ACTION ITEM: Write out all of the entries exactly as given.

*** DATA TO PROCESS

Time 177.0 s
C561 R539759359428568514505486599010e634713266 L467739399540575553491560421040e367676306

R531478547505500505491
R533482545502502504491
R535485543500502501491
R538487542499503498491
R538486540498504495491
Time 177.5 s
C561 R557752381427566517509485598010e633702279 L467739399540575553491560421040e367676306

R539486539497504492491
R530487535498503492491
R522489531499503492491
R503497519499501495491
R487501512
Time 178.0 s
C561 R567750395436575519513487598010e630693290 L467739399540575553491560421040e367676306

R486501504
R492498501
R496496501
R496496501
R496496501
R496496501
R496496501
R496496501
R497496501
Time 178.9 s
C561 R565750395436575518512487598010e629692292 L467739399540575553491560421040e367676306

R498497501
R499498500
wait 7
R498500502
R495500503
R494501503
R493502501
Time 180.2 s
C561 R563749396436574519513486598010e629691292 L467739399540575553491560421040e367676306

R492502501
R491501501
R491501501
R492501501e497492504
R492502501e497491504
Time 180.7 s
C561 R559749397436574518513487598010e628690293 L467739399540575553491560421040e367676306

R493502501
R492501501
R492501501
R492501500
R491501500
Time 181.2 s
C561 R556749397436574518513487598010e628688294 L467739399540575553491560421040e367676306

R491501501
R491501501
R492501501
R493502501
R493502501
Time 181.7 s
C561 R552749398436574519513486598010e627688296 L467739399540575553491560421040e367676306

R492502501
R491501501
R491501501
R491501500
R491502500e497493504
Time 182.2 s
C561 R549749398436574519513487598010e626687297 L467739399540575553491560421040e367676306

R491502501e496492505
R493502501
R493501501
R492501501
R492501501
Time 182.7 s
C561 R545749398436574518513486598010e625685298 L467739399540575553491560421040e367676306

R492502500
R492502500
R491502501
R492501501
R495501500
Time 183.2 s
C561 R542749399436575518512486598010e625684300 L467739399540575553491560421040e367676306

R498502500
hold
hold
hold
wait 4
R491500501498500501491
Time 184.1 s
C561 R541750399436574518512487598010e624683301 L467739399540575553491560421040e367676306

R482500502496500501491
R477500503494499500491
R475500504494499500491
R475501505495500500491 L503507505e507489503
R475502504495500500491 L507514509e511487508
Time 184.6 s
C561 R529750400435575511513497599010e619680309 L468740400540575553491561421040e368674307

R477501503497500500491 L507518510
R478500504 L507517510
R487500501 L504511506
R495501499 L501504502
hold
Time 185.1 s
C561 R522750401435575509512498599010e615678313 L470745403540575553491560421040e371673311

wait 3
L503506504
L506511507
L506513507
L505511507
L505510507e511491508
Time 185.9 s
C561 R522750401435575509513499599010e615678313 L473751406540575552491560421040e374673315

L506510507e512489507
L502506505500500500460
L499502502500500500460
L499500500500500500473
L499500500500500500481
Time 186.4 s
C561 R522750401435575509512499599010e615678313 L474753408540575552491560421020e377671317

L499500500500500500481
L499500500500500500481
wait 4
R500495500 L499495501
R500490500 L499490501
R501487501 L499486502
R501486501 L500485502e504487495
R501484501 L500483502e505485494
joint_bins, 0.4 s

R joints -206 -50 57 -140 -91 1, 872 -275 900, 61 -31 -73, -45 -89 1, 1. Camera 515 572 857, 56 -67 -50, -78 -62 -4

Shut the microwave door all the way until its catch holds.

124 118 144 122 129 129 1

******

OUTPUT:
Time 177.0 s
C561 R539759359428568514505486599010e634713266 L467739399540575553491560421040e367676306

R531478547505500505491
R533482545502502504491
R535485543500502501491
R538487542499503498491
R538486540498504495491
Time 177.5 s
C561 R557752381427566517509485598010e633702279 L467739399540575553491560421040e367676306

R539486539497504492491
R530487535498503492491
R522489531499503492491
R503497519499501495491
R487501512
Time 178.0 s
C561 R567750395436575519513487598010e630693290 L467739399540575553491560421040e367676306

R486501504
R492498501
R496496501
R496496501
R496496501
R496496501
R496496501
R496496501
R497496501
Time 178.9 s
C561 R565750395436575518512487598010e629692292 L467739399540575553491560421040e367676306

R498497501
R499498500
wait 7
R498500502
R495500503
R494501503
R493502501
Time 180.2 s
C561 R563749396436574519513486598010e629691292 L467739399540575553491560421040e367676306

R492502501
R491501501
R491501501
R492501501e497492504
R492502501e497491504
Time 180.7 s
C561 R559749397436574518513487598010e628690293 L467739399540575553491560421040e367676306

R493502501
R492501501
R492501501
R492501500
R491501500
Time 181.2 s
C561 R556749397436574518513487598010e628688294 L467739399540575553491560421040e367676306

R491501501
R491501501
R492501501
R493502501
R493502501
Time 181.7 s
C561 R552749398436574519513486598010e627688296 L467739399540575553491560421040e367676306

R492502501
R491501501
R491501501
R491501500
R491502500e497493504
Time 182.2 s
C561 R549749398436574519513487598010e626687297 L467739399540575553491560421040e367676306

R491502501e496492505
R493502501
R493501501
R492501501
R492501501
Time 182.7 s
C561 R545749398436574518513486598010e625685298 L467739399540575553491560421040e367676306

R492502500
R492502500
R491502501
R492501501
R495501500
Time 183.2 s
C561 R542749399436575518512486598010e625684300 L467739399540575553491560421040e367676306

R498502500
hold
hold
hold
wait 4
R491500501498500501491
Time 184.1 s
C561 R541750399436574518512487598010e624683301 L467739399540575553491560421040e367676306

R482500502496500501491
R477500503494499500491
R475500504494499500491
R475501505495500500491 L503507505e507489503
R475502504495500500491 L507514509e511487508
Time 184.6 s
C561 R529750400435575511513497599010e619680309 L468740400540575553491561421040e368674307

R477501503497500500491 L507518510
R478500504 L507517510
R487500501 L504511506
R495501499 L501504502
hold
Time 185.1 s
C561 R522750401435575509512498599010e615678313 L470745403540575553491560421040e371673311

wait 3
L503506504
L506511507
L506513507
L505511507
L505510507e511491508
Time 185.9 s
C561 R522750401435575509513499599010e615678313 L473751406540575552491560421040e374673315

L506510507e512489507
L502506505500500500460
L499502502500500500460
L499500500500500500473
L499500500500500500481
Time 186.4 s
C561 R522750401435575509512499599010e615678313 L474753408540575552491560421020e377671317

L499500500500500500481
L499500500500500500481
wait 4
R500495500 L499495501
R500490500 L499490501
R501487501 L499486502
R501486501 L500485502e504487495
R501484501 L500483502e505485494
joint_bins, 0.4 s

R joints -206 -50 57 -140 -91 1, 872 -275 900, 61 -31 -73, -45 -89 1, 1. Camera 515 572 857, 56 -67 -50, -78 -62 -4

Shut the microwave door all the way until its catch holds.

124 118 144 122 129 129 1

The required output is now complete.